Advisory Services

Construction on Track for Maryland’s Purple Line

With federal funding secured, construction on Maryland’s Purple Line light rail project is set to begin this fall in the suburbs north of Washington, D.C.


The planned 16-mile Purple Line includes 21 stations between Bethesda and New Carrollton.

When completed in 2022, the 16-mile Purple Line will provide the region with its first circumferential link connecting to the Washington, D.C. Metro system. The route includes 21 stations between Bethesda and New Carrollton, connecting passengers to several business districts and activity centers, including the University of Maryland. It is the state’s first public-private partnership (P3) for a surface transportation project in Maryland and also the state’s largest P3 to date.

The project involves the integration of a light rail network into densely developed inner-ring suburbs, and traverses a wide range of land uses, from established residential communities to thriving commercial areas. The line will serve as a major connector to other transit in the region, including Washington D.C.’s Metrorail system, MARC [Maryland Area Regional Commuter] rail system, and Amtrak services along its Northeast Corridor connection at New Carrolton.

The line is expected to provide significant travel time savings. In one segment of the corridor, a bus trip that would take 40 minutes during peak traffic hours would take an estimated nine minutes on the Purple Line.


The Purple Line involves the integration of a light rail network into densely developed inner-ring suburbs.

“The Purple Line has long been a transportation priority for the Southern Maryland/Washington, D.C. metropolitan area, spanning multiple gubernatorial administrations,” said Deborah Brown, director of the alternative delivery advisory team for WSP.

WSP is part of Maryland Transit Partners, a joint venture serving as the program management consultant WSP provided numerous services and guidance during the critical procurement and financing stages to secure federal funding for the $2.4 billion project.

Cost Concerns

In early 2015, as the Maryland Department of Transportation (MDOT) and MTA prepared to invite firms to submit proposals, concerns about cost threatened to derail the project.
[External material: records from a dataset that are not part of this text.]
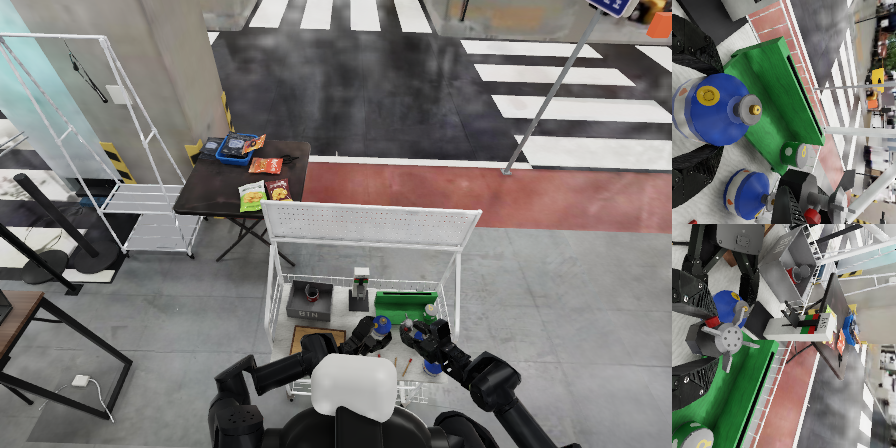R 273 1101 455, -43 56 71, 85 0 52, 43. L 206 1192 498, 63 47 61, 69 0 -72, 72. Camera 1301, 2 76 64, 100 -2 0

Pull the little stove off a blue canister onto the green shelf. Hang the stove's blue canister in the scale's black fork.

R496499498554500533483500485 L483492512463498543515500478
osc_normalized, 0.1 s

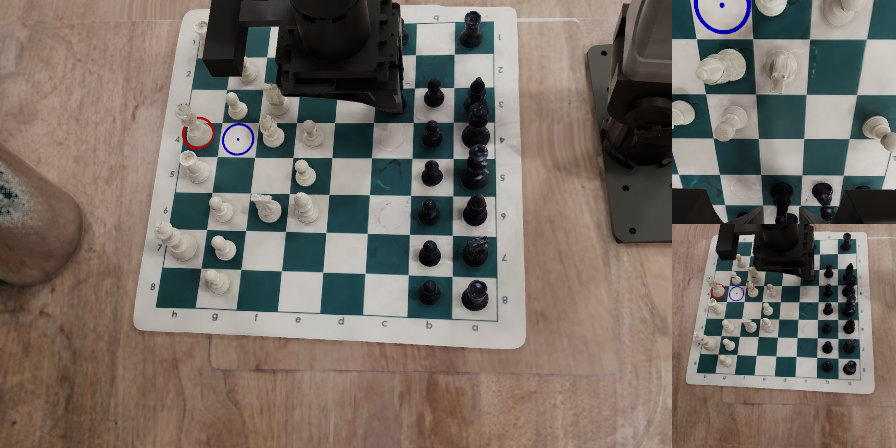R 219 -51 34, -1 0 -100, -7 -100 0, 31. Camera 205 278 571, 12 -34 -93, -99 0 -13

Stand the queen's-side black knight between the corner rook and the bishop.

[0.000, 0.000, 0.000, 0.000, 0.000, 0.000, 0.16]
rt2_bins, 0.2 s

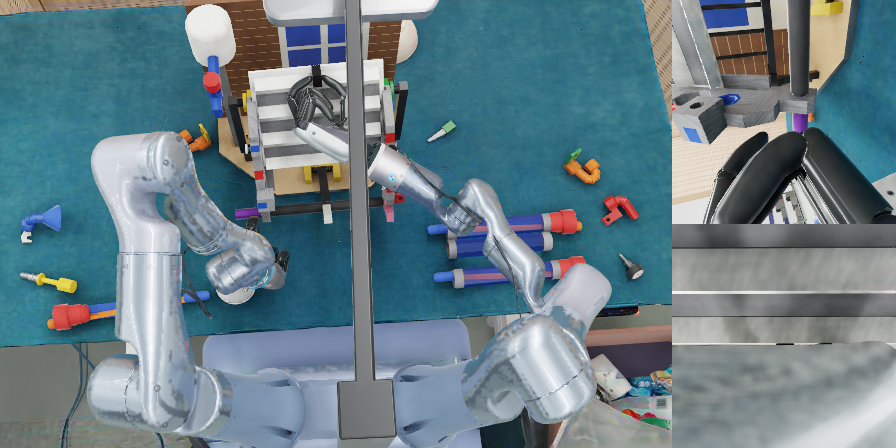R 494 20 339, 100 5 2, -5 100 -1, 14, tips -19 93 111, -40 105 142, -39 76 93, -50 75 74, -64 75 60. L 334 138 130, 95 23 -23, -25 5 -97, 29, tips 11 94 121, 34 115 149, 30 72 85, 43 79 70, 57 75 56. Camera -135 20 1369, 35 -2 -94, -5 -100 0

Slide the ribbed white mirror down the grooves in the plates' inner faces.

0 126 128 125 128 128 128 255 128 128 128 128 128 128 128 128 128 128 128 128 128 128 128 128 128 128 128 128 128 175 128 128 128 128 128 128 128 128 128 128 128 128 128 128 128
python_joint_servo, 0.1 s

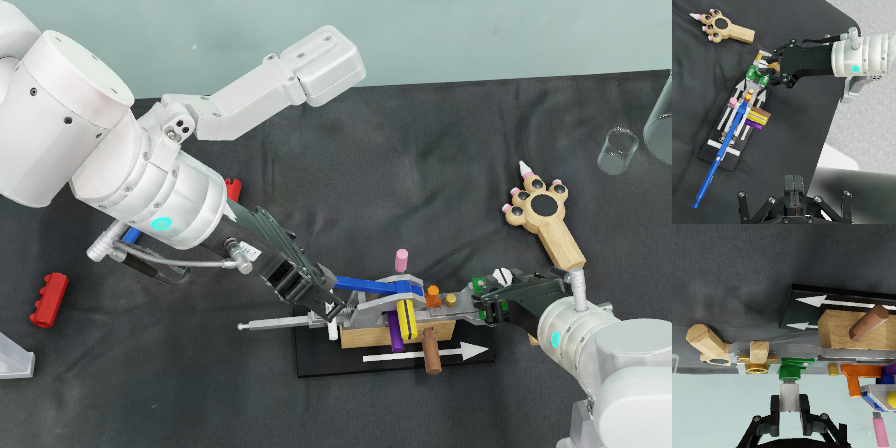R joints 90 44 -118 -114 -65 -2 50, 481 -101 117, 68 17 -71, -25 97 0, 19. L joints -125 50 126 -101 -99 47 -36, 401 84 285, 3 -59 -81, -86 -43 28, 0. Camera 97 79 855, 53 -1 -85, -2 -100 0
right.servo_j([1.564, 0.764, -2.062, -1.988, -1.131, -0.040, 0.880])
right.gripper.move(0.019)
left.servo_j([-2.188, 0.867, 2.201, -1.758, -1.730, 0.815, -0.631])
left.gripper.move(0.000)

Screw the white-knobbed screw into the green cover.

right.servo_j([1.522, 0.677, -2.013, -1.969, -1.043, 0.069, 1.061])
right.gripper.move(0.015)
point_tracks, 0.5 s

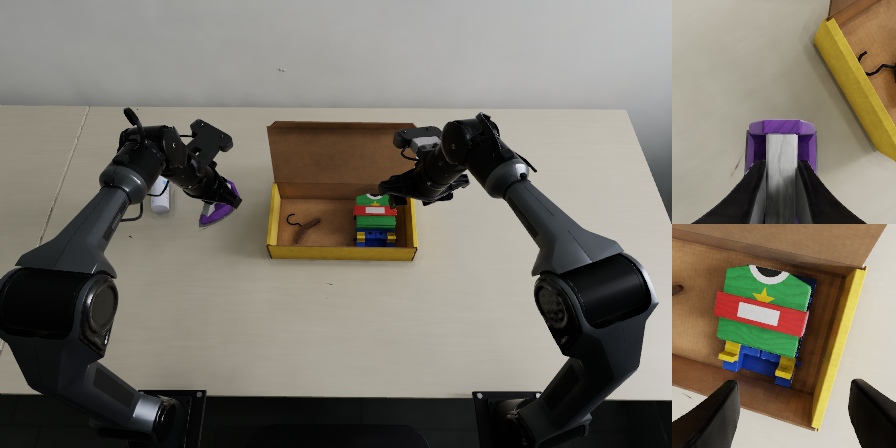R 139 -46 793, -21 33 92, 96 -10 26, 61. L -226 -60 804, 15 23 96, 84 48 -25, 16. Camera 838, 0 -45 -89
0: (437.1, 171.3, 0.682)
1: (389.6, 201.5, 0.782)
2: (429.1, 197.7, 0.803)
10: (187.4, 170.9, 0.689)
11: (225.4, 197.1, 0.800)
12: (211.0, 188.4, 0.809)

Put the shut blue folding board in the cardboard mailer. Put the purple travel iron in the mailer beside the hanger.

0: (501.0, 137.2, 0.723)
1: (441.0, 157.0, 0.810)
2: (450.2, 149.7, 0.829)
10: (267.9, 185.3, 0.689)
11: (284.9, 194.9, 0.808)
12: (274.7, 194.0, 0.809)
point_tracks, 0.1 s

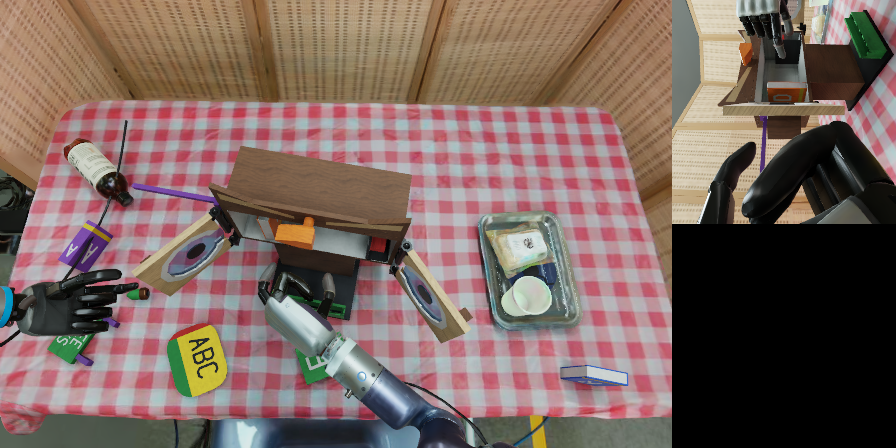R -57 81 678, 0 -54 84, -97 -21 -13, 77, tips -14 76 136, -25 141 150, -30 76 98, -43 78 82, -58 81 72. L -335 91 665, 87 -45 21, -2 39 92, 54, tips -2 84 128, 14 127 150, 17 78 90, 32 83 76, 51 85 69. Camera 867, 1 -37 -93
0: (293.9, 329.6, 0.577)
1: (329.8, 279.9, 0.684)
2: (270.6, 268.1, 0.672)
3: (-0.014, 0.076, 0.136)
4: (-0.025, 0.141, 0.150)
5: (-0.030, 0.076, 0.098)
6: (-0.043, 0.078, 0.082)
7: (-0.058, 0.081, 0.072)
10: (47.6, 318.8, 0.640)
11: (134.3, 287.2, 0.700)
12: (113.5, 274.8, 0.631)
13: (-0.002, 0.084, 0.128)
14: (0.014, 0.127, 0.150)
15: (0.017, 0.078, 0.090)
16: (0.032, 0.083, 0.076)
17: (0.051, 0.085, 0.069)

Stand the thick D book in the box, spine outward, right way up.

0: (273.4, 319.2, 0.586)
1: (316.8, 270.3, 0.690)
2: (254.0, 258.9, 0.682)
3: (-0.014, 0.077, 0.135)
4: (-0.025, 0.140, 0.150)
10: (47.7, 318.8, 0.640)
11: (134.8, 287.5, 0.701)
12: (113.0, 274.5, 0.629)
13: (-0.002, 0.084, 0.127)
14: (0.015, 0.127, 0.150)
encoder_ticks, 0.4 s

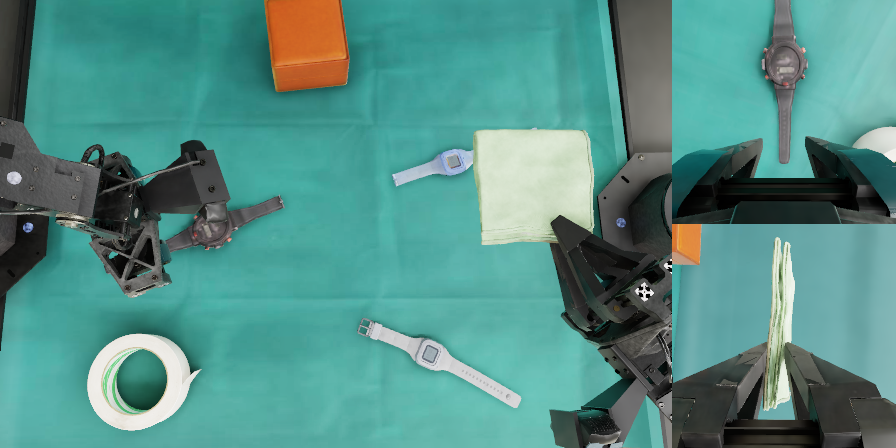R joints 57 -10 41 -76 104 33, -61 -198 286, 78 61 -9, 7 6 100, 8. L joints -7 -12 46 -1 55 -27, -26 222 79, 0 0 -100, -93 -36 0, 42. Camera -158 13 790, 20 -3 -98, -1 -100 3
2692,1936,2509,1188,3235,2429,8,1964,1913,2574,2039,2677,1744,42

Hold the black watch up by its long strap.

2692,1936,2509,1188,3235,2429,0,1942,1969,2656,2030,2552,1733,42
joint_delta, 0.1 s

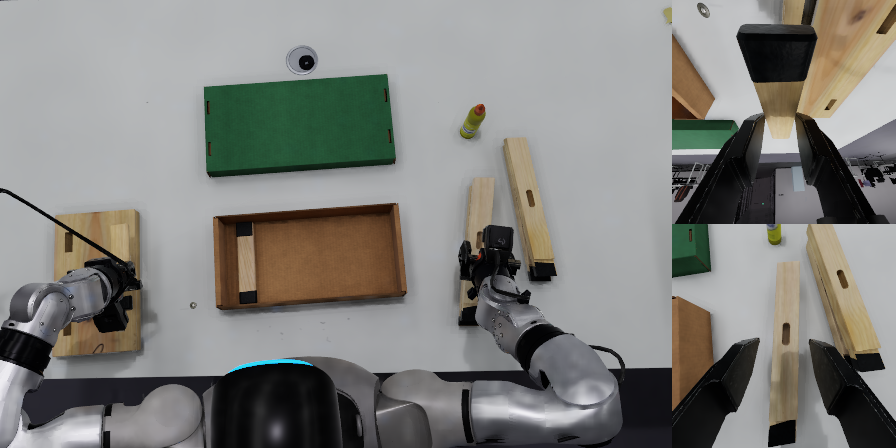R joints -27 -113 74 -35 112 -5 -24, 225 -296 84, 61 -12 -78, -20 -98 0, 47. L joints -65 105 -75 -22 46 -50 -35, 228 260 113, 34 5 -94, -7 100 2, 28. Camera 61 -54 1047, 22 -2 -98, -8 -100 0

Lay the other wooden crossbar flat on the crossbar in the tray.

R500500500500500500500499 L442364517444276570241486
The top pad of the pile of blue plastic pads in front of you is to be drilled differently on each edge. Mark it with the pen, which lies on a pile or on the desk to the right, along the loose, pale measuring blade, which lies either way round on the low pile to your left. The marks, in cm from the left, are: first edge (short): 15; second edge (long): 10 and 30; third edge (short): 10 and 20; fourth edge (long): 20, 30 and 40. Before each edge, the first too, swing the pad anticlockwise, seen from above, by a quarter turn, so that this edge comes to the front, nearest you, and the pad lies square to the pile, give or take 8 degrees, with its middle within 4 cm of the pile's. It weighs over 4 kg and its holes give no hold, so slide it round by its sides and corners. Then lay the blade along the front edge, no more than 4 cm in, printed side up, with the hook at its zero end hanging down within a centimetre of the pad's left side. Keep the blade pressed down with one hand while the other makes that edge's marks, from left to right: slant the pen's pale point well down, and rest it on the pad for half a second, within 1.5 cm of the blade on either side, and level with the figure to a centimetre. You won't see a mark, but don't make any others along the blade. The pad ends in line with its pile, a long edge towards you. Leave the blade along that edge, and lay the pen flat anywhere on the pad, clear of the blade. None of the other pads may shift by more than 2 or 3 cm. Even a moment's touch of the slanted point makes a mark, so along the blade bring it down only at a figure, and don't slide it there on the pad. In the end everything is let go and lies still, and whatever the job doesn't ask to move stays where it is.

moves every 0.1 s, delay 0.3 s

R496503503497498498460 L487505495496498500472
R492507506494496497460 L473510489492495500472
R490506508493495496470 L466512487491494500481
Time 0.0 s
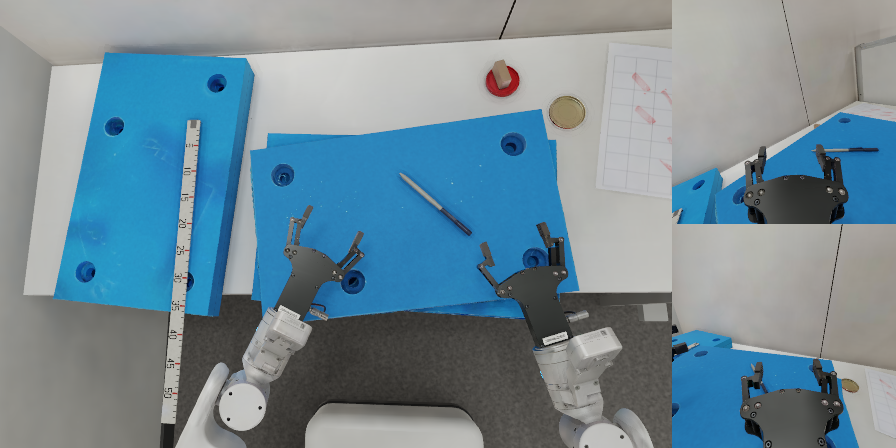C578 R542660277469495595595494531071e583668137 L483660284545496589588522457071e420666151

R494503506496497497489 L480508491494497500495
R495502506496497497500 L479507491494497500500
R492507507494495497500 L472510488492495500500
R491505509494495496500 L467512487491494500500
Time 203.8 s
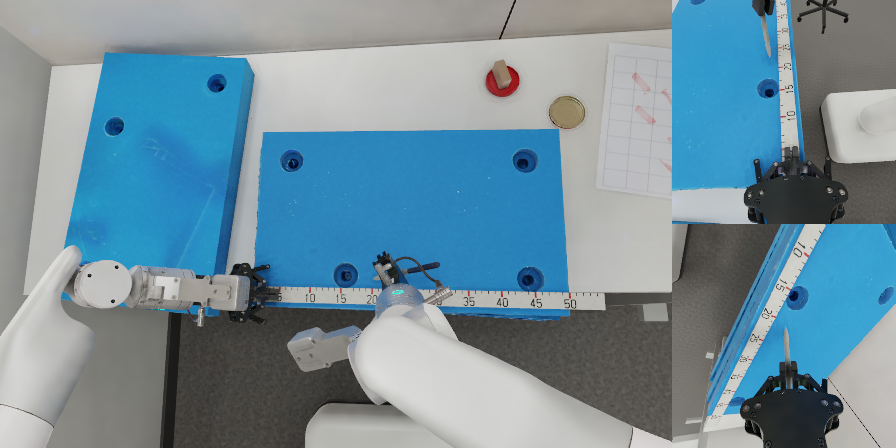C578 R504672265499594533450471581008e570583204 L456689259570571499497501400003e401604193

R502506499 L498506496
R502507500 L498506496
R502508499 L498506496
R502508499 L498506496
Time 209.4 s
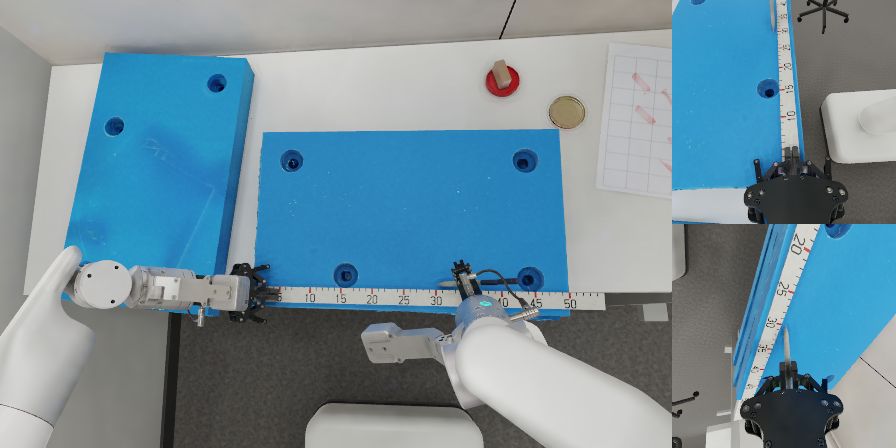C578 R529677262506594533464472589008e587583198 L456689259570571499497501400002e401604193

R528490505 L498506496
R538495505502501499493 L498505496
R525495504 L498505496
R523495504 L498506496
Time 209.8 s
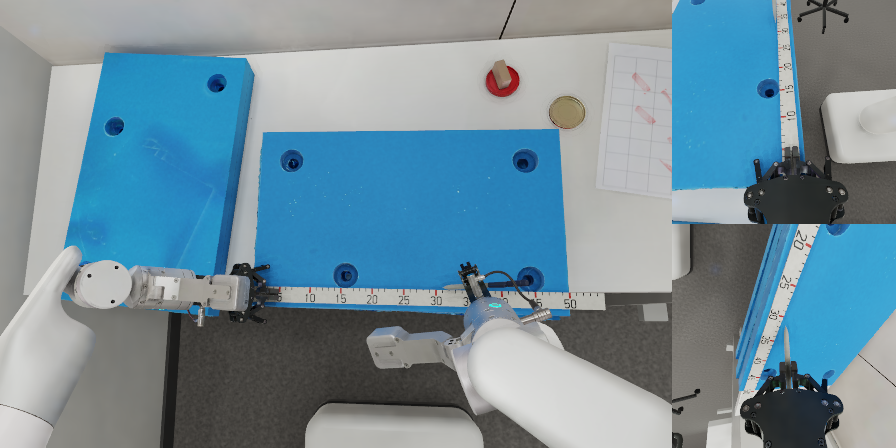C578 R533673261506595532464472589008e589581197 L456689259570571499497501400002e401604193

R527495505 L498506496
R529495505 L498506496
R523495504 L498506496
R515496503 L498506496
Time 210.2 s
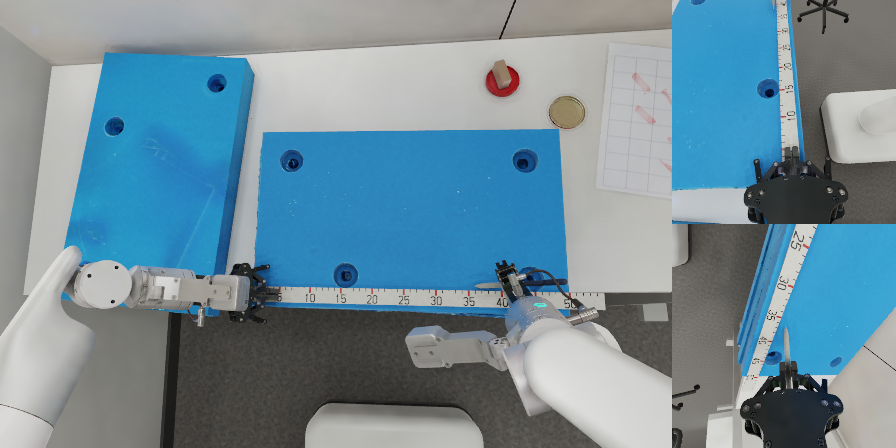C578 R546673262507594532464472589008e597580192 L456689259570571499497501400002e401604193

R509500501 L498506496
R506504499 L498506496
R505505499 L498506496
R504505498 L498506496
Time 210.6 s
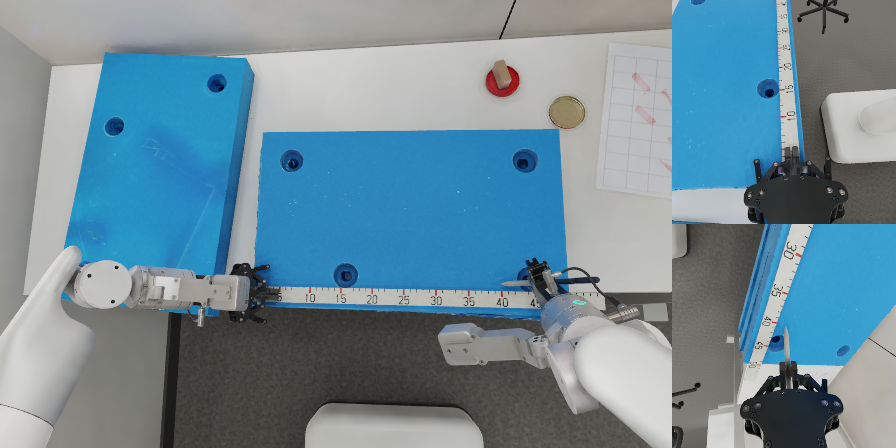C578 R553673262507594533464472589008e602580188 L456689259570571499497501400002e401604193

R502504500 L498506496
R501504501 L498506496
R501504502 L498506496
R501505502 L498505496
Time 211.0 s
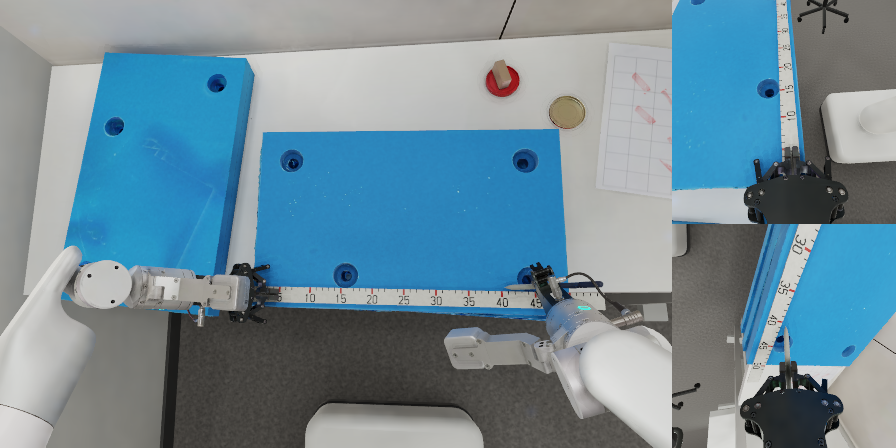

Maryland Gov. Larry Hogan put the Purple Line project on hold from January through May of 2015 to study the cost as well as the need for such a project.

“Once Gov. Hogan gave project procurement the green light to advance, our firm supported the MTA/MDOT team in delivering on his mandate to cut costs and complete a very aggressive schedule,” Brown said. “Adherence to this schedule was critical in order to preserve the project funding and financing commitments.”

Deborah Brown

Among the tasks performed by WSP were final revisions to the procurement documents, receiving and evaluating four qualified proposals, and making a final selection and recommendation by the end of 2015.

“In order to complete the aggressive review and evaluation schedule, it was necessary to augment the team with additional consultant support and get everyone trained on the project and process for review and evaluation and keep all on schedule,” Brown said.

Despite the delay, the procurement team successfully closed the project agreement on schedule, secured final administrative approval, and closed the financial agreement in June.

Continued Support

The next step for the Purple Line will be the start of construction activities in the fall. WSP will provide continued support to the client as the project progresses through final design and construction.

For Brown, who joined WSP in 2014 and began working on the Purple Line project that November, the experience was extremely rewarding.

“Most of my career has been spent working in the public sector at the Virginia Department of Transportation and it has always given me a huge sense of accomplishment to be a part of delivering major infrastructure improvements that will benefit the travelling public,” Brown said. “The Purple Line project was the first time I had the opportunity to directly contribute to the success of a transit project.”